I have a couple of points to make, most stem from the diagram but are related to the threat model
- There are no fine grained distinctions for developers (e.g. volunteer vs trusted volunteer/staff vs repo owner). Each of those should have different rights and be able to do different things. e.g. we certainly don't want every single change to be able to create a test environment
- Tangential to the above, both code fetched from the internet and code uploaded in gerrit is inherently unsafe. We should be very clear about communicating that cause otherwise it might lead to people making assumptions. .e.g that means that a LGTM in gerrit isn't enough. It might very well be that some 3rd party repository is compromised and we end up with cryptominers (in either CI or production)
- There will need to be a way for code to enter that cycle in an embargoed way.
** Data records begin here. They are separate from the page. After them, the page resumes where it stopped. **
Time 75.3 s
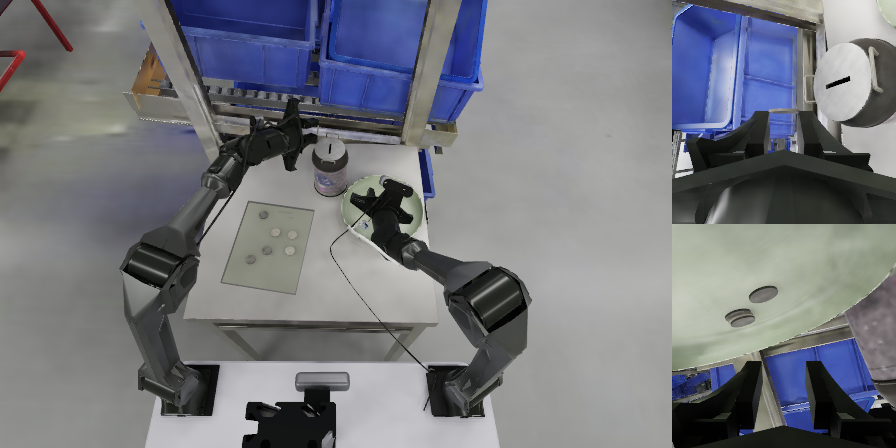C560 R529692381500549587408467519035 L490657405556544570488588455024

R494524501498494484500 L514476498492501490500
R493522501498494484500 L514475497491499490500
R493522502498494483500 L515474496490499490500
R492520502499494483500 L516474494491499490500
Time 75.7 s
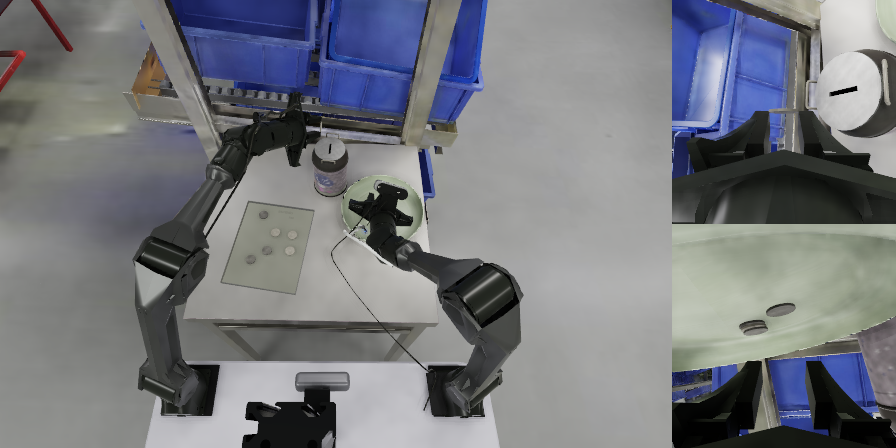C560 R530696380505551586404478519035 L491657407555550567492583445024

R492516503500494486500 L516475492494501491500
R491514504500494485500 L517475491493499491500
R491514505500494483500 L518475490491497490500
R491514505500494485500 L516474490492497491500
Whether that is gerrit private repos or some way to inject code directly in production and bypassing the entire CI/CD is debatable, but we definitely need something. Depending on how we do it we might have to make artifacts non public, which in principle is already a leak.
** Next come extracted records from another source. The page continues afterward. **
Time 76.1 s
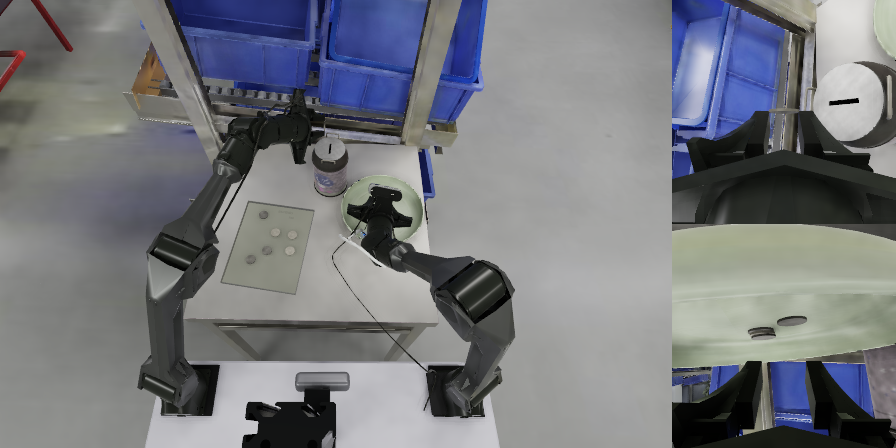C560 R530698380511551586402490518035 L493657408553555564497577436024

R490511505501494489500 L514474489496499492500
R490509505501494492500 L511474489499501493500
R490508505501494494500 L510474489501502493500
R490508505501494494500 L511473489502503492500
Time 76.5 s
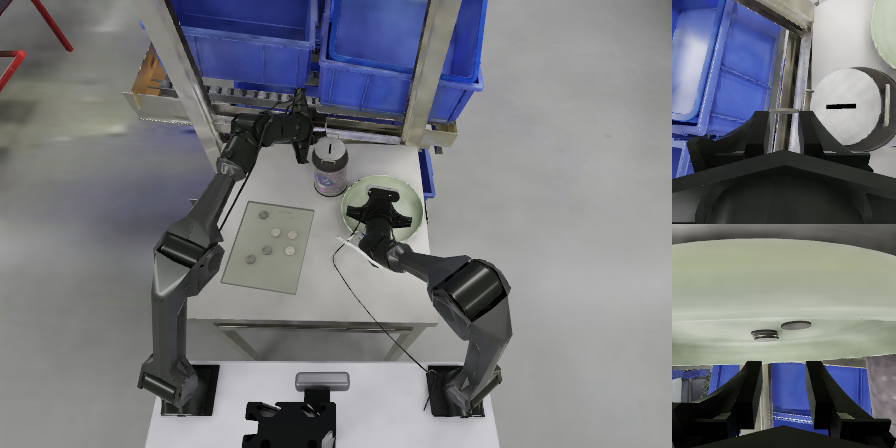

- It's quite possible that we need the CI web UI and gerrit to interact somehow, either directly or via a agent/bot/something that provides useful information and links to developers. This adds attack vectors of course as that agent/bot/something could be compromised.
- The distinction between the persistent and the temporary object store is unclear. I get the feeling that they are distinct just because of attack vectors on the temporary one, but it's unclear what those are. We should be adding them.
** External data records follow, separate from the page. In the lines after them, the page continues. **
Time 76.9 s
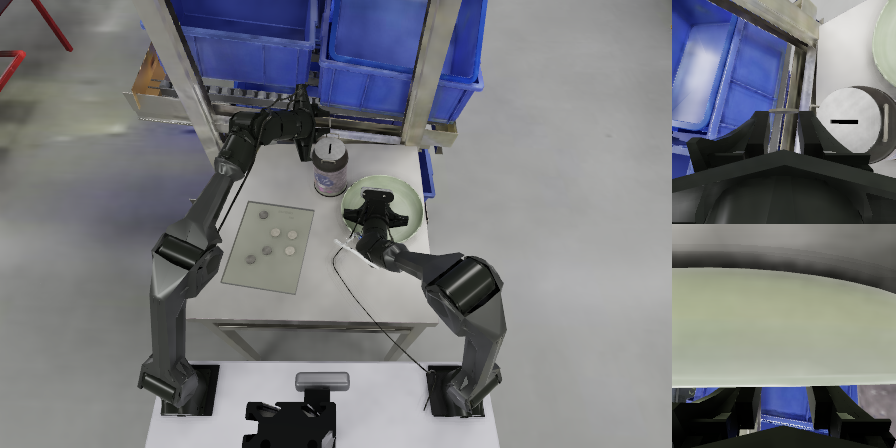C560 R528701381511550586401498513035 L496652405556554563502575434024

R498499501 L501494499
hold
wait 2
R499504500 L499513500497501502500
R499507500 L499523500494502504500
- It's unclear if the deployment node is automated or user accessible/triggered. Depending on the answer above, it might mean different attack vector and perhaps a need to split it to multiple deployment nodes. e.g. if the deployment node that creates the test environments is user accessible, it could be compromised but that would have no adverse effects into production. Of course in that paradigm, the promotion should be done by a different deployment node
- The list is nice as a start, but it probably should be unified a bit, e.g. the following are currently the same thing essentially.
- Elevate privilege by impersonating SRE/admin on Gerrit, over ssh.
- Elevate privilege by impersonating SRE/admin on Gerrit, over HTTP.
- We need severities. I can start by saying that most denial of service attacks are of low severity (excluding the production node capacity one)
- I find the labels on the arrows not very explanatory. Perhaps action verbs would be more useful?